Bread & Butter Bermi

Ever since Zane Grey put it on the game fishing map in the 1930s, Bermagui has been associated with bluewater and big fish.

While anglers from across Australia and even further afield continue to travel to the tiny NSW South Coast town in search of trophy tuna and massive marlin, the Bermagui area offers much more than game fishing.

Although it’s overshadowed by the bluewater scene, the reef and estuary fishing along this stretch of coastline is as good as anywhere in the state.

So don’t think you need a massive boat and thousands of dollars’ worth of high-tech game tackle to get the most out the Bermagui region – the bread & butter fishing here can be just as rewarding as the pursuit.

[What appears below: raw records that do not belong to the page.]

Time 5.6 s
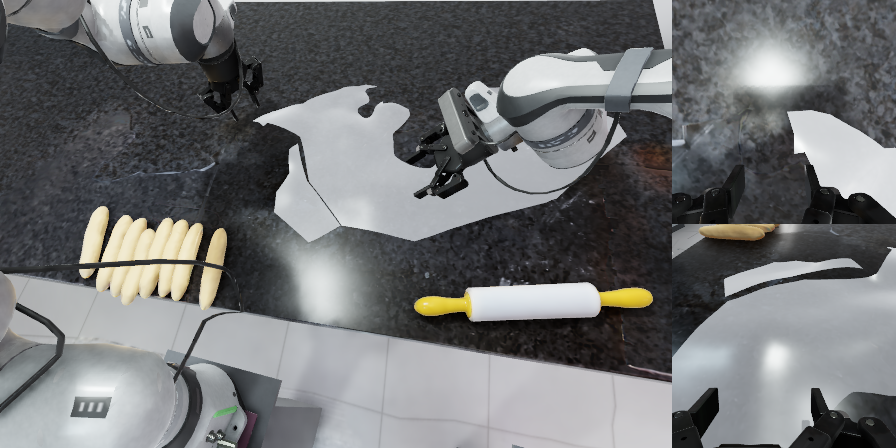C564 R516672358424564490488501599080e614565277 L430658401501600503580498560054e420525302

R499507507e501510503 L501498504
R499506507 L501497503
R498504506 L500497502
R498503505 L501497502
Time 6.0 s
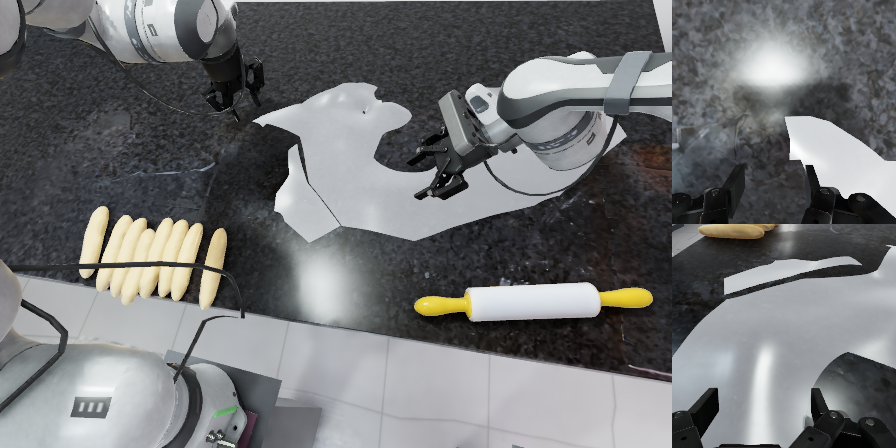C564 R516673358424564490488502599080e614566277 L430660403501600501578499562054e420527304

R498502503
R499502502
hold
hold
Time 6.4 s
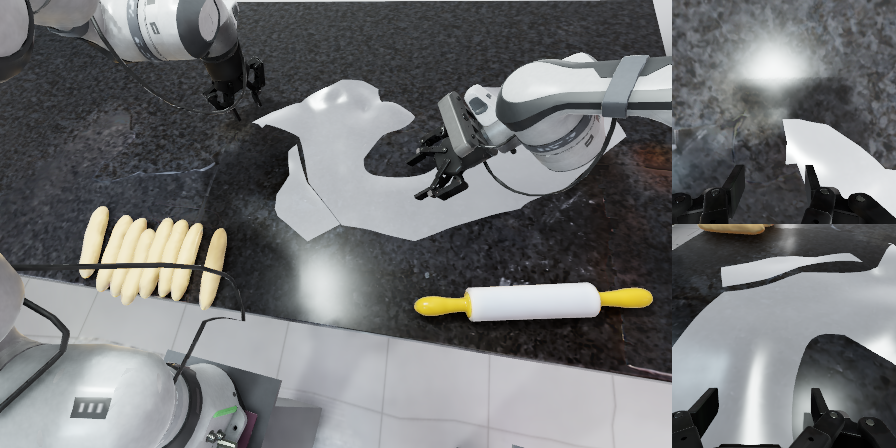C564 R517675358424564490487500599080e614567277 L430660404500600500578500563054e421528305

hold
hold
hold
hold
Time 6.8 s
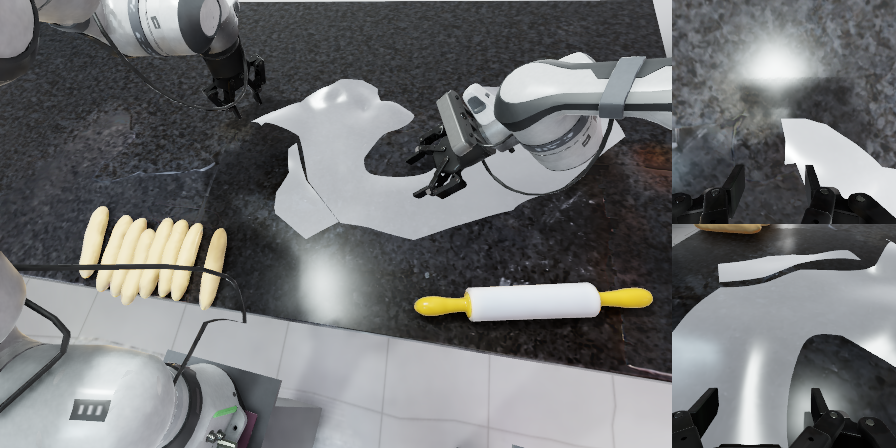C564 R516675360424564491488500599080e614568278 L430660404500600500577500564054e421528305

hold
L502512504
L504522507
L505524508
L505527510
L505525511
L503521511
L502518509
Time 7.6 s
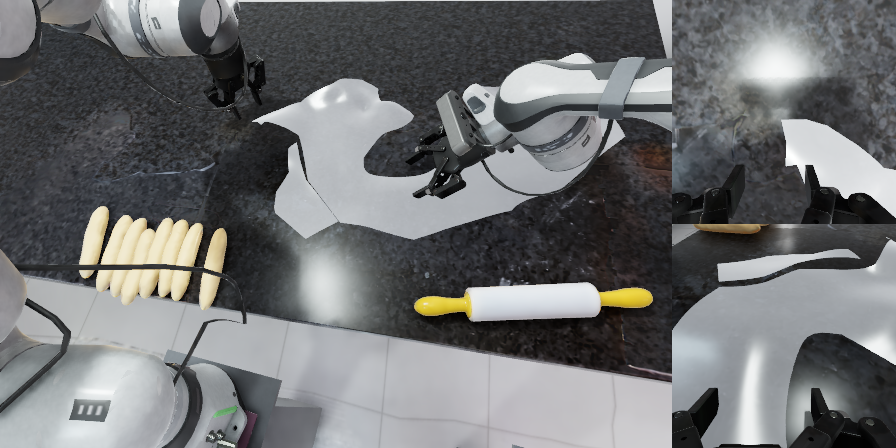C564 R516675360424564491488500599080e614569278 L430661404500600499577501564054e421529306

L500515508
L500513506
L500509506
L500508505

Reef fishing around Bermagui is something game fishers tend to fall back on when the weather closes in or the currents run cold, but bottom bashing deserves to be more than simply a “Plan B”.

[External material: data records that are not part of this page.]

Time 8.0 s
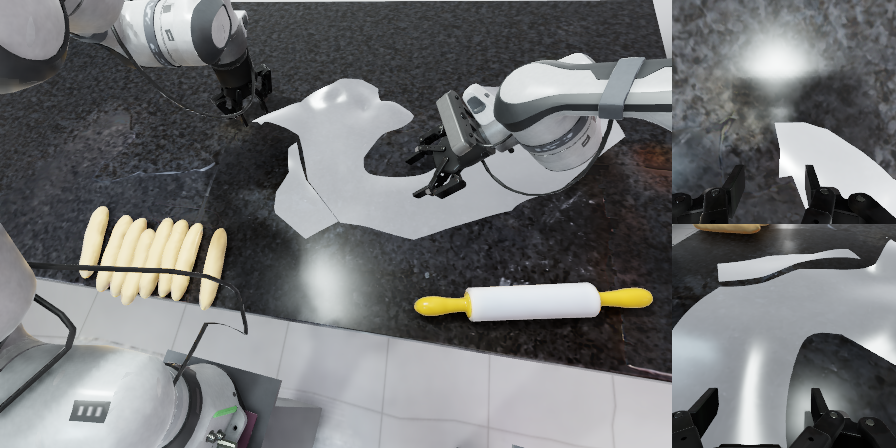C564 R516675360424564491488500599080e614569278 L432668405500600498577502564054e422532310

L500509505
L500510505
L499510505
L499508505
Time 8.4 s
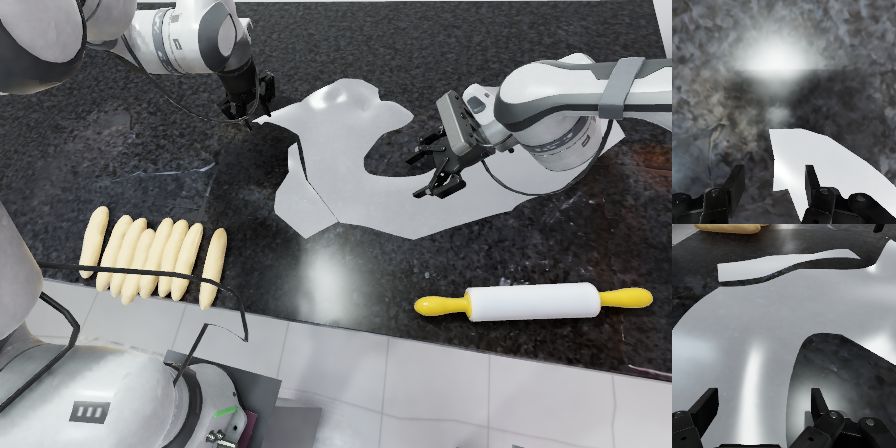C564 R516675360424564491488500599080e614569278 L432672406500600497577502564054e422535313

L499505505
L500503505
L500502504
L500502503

Reef fishers visiting this area are spoiled for choice. There are close-in reefs that fish well year-round for snapper, morwong, nannygai, pigfish and the ubiquitous sand and tiger flathead.

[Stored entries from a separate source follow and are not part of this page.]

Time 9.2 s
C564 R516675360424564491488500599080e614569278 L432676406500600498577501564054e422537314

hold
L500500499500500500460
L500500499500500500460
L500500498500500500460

There are also reefs in much deeper water, close to continental shelf, that yield trophy snapper, prized Tasmanian trumpeter, blue-eye trevalla and gemfish.

The fish-rich waters surrounding Montague Island aren’t far away, either. The reefs around Montague are renowned kingfish and snapper grounds, and the island itself offers shelter from the wind, especially the blustery nor-easters that plague the Far South Coast during summer.

The most notable locations off Bermi are the famous Four Mile, Six Mile and Twelve Mile reefs. These all offer tremendous fishing.

But there are many other reef systems – large and small – between the coastline and the shelf that are well worth exploring.
Many of these are within close proximity of one another, allowing boats anglers to move from reef to reef until they find a patch that fires.

Bermagui’s safe, man-made harbour makes offshore fishing in this part of world a whole lot easier. Access to the ocean is via a deep channel – there is no shallow bar to cross – allowing boats of all sizes to head out on to the bluewater in most weather conditions.

Grabbing a good feed of reef fish off Bermagui needn’t be a complicated matter. On the close-in reefs, traditional bottom bouncing techniques using a simple paternoster rig and squid, prawn or fish-flesh baits is a great place to start.

Anglers can spice up their bait rigs with a soft plastic tail, like a five-inch Gulp Jerkshad for instance. Octo-jigs like the Shimano Lucanis are also effective, on their own or in conjunction with bait.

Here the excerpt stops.